The imprisonment to which Godescalcus was subjected was likewise a monastic punishment. Practically, it did not imply much more than the confinement strictly required by the rules of his convent. It is interesting to note that imprisonment for crime is of purely ecclesiastical origin. The Roman law knew nothing of it. It was at first a penalty peculiar to monks and clerics, although later on laymen also were subjected to it.

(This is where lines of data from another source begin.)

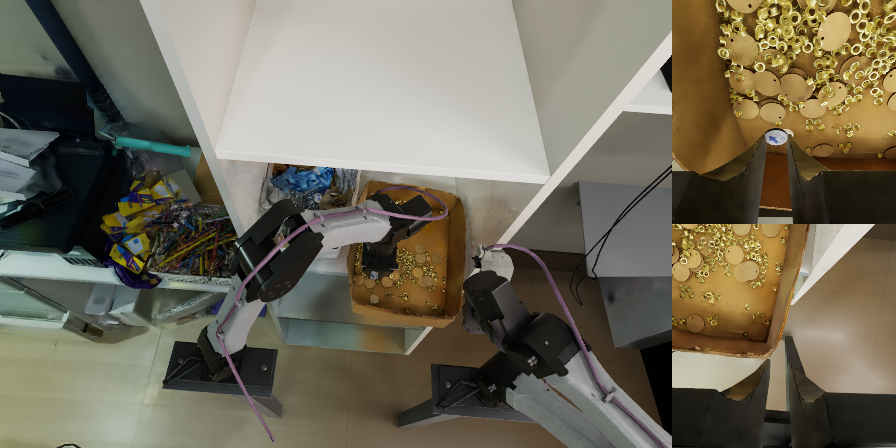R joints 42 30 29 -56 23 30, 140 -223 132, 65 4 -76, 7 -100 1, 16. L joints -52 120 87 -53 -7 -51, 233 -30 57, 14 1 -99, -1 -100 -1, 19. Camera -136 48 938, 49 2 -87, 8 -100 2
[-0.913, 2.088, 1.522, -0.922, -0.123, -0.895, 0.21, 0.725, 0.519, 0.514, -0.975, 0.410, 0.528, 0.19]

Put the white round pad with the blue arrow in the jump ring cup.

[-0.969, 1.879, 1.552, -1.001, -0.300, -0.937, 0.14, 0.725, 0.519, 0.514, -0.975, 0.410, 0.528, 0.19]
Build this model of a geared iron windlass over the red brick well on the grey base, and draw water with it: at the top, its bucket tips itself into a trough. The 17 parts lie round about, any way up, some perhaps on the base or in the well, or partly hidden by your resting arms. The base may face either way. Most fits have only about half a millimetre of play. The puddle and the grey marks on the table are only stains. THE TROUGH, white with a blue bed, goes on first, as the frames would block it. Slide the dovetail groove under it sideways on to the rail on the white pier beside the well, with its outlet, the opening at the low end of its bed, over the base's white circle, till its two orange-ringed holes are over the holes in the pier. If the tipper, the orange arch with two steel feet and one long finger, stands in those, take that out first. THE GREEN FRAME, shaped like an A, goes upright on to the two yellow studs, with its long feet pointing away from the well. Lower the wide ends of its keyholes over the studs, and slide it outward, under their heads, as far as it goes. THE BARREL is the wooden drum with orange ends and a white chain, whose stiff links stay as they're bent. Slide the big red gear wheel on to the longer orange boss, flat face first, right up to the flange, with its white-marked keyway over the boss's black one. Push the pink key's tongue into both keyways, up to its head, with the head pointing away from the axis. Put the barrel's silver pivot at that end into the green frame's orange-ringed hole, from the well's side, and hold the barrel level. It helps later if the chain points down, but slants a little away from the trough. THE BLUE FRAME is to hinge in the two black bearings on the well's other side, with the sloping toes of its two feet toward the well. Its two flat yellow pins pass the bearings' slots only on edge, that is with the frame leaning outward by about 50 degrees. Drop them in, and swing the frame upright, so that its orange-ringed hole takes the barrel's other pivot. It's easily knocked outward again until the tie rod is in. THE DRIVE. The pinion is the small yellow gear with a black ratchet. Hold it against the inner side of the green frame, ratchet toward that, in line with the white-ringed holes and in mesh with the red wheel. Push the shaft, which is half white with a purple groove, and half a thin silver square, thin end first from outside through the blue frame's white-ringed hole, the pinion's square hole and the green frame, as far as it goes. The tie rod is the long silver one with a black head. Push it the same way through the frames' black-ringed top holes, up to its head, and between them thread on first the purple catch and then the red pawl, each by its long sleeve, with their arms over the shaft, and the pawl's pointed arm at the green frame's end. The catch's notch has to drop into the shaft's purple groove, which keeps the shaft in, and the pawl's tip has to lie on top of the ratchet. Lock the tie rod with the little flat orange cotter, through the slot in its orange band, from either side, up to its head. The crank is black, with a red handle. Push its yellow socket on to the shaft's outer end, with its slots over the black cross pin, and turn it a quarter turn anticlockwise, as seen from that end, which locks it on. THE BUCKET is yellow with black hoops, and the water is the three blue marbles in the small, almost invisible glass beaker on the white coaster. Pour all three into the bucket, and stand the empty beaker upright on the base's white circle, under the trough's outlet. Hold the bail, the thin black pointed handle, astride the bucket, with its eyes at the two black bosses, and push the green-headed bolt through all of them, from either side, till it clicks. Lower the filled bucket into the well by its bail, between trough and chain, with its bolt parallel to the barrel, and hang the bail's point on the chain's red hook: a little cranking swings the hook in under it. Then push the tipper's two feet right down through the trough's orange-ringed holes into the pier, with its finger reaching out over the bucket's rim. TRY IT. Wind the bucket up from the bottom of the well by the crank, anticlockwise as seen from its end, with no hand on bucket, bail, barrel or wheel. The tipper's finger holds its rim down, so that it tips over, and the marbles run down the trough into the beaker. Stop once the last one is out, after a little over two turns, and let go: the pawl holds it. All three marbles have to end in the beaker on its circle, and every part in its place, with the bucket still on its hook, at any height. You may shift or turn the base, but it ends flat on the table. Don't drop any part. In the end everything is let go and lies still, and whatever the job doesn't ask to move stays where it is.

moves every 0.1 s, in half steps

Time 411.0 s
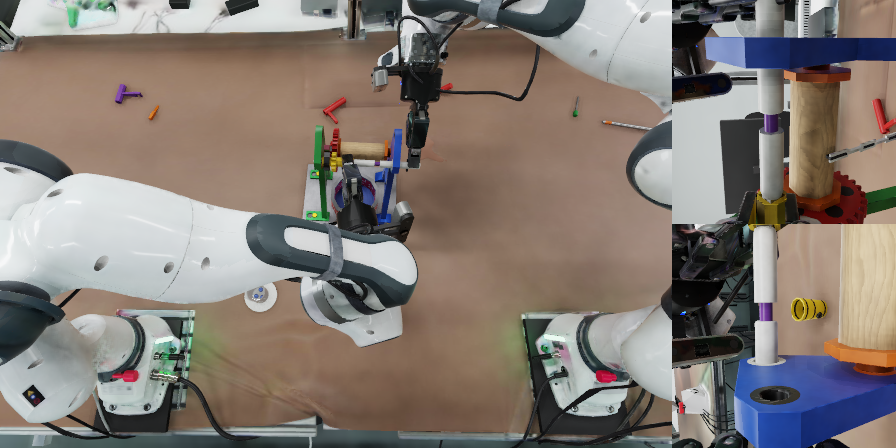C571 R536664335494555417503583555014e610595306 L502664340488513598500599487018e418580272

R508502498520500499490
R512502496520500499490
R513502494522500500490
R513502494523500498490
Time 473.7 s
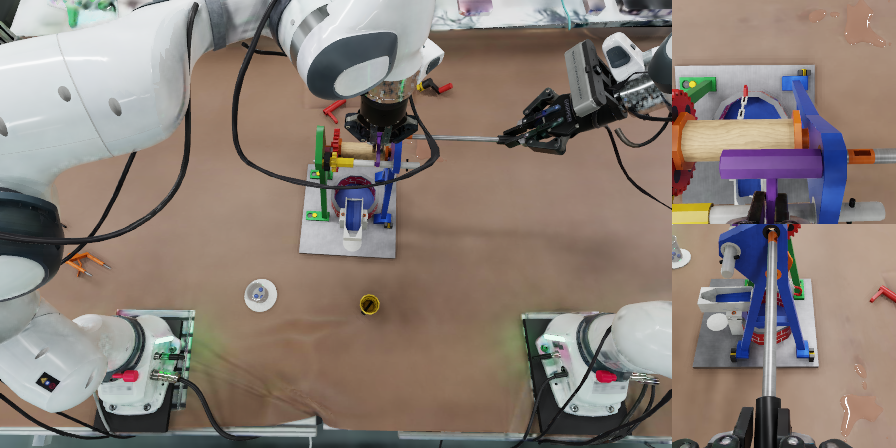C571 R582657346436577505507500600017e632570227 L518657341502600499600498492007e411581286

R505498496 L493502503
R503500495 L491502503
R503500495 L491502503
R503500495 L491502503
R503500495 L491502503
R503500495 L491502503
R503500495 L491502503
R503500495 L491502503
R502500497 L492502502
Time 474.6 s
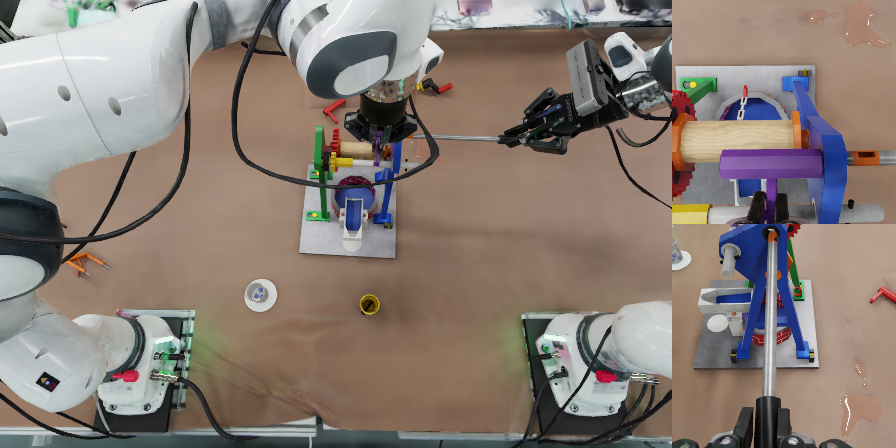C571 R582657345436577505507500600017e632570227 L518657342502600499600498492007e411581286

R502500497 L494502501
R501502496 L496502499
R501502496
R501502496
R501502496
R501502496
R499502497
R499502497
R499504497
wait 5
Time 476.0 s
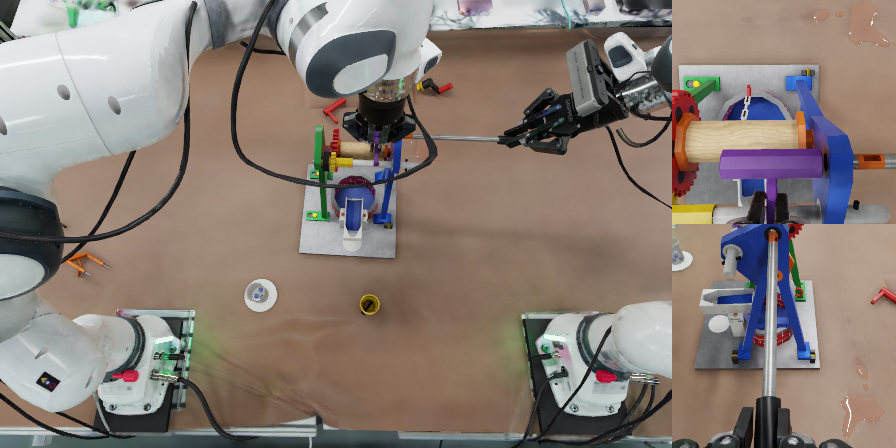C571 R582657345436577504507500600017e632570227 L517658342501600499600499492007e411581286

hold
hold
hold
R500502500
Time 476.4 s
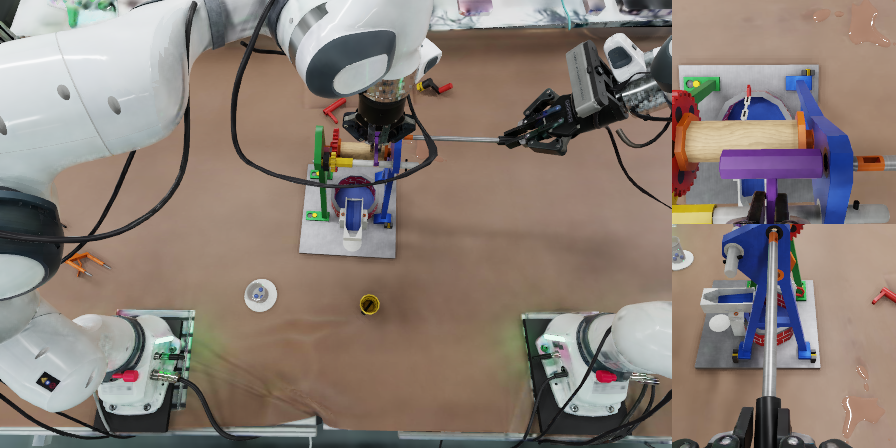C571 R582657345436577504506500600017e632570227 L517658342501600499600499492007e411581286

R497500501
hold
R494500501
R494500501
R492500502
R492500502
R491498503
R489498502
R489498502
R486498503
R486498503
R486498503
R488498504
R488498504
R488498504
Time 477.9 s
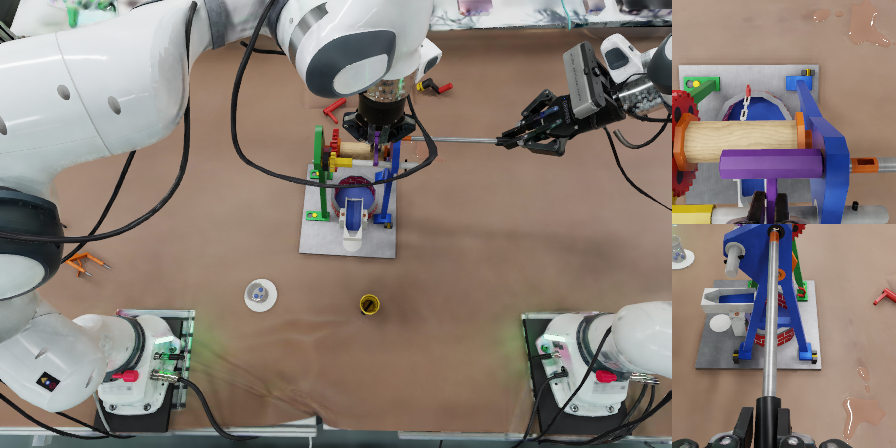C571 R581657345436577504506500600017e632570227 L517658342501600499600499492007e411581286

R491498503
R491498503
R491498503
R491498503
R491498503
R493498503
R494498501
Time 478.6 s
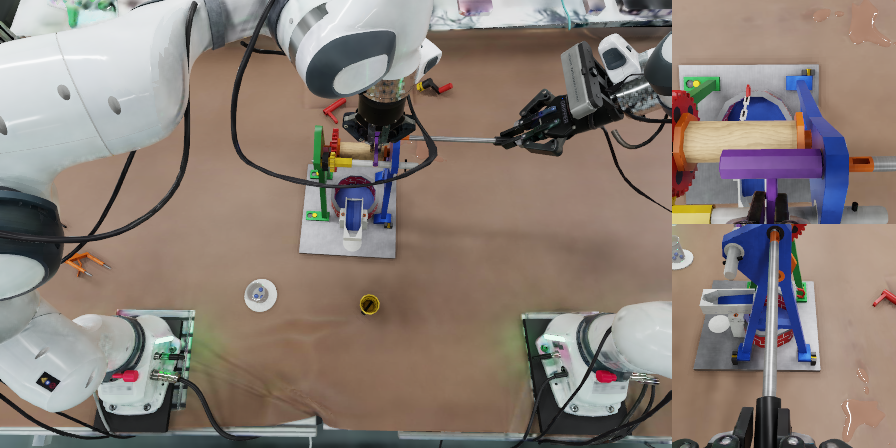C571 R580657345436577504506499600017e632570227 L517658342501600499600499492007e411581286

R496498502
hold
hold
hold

About the year 1000, the Manicheans, under various names, came from Bulgaria, and spread over western Europe.[1] We meet them about this time in Italy, Spain, France, and Germany. Public sentiment soon became bitter against them, and they became the victims of a general, though intermittent, persecution. Orléans, Arras, Cambrai, Châlons, Goslai, Liège, Soissons, Ravenna, Monteforte, Asti, and Toulouse became the field of their propaganda, and often the place of their execution. Several heretics like Peter of Bruys, Henry of Lausanne, Arnold of Brescia, and Éon de l'Étoile (Eudo de Stella), likewise troubled the Church, who to stop their bold propaganda used force herself, or permitted the State or the people to use it.
[1] Cf. C. Schmidt, Histoire et doctrine de la secte des Cathares, vol. 1, pp. 16-54, 82.